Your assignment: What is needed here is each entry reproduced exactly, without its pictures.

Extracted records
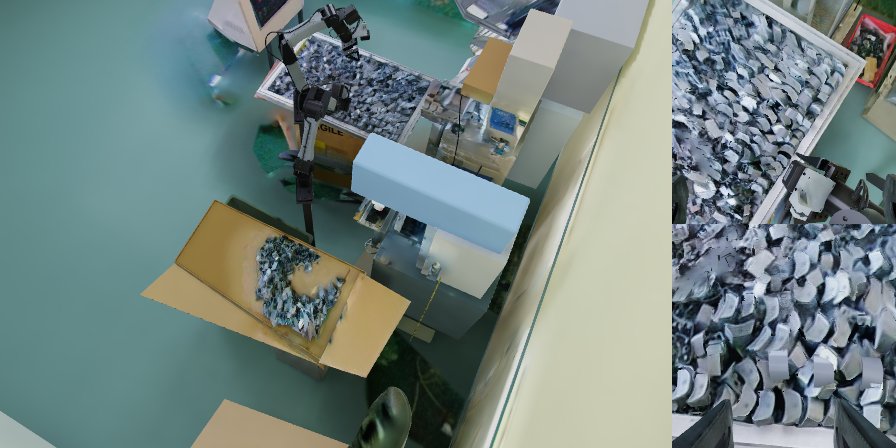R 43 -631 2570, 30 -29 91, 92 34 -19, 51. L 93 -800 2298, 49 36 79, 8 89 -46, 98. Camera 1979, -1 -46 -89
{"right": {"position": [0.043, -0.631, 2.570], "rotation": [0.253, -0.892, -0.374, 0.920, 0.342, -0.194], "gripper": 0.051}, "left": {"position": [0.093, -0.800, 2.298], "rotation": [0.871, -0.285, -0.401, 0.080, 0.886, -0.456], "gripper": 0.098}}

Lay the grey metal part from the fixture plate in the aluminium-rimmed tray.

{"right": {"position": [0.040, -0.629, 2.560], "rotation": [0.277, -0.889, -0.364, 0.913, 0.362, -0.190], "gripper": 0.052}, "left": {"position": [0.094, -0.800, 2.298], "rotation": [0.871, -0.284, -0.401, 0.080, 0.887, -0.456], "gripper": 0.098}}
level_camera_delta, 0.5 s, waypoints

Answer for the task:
R 43 -631 2570, 30 -29 91, 92 34 -19, 51. L 93 -800 2298, 49 36 79, 8 89 -46, 98. Camera 1979, -1 -46 -89
{"right": {"position": [0.043, -0.631, 2.570], "rotation": [0.253, -0.892, -0.374, 0.920, 0.342, -0.194], "gripper": 0.051}, "left": {"position": [0.093, -0.800, 2.298], "rotation": [0.871, -0.285, -0.401, 0.080, 0.886, -0.456], "gripper": 0.098}}

Lay the grey metal part from the fixture plate in the aluminium-rimmed tray.

{"right": {"position": [0.040, -0.629, 2.560], "rotation": [0.277, -0.889, -0.364, 0.913, 0.362, -0.190], "gripper": 0.052}, "left": {"position": [0.094, -0.800, 2.298], "rotation": [0.871, -0.284, -0.401, 0.080, 0.887, -0.456], "gripper": 0.098}}
level_camera_delta, 0.5 s, waypoints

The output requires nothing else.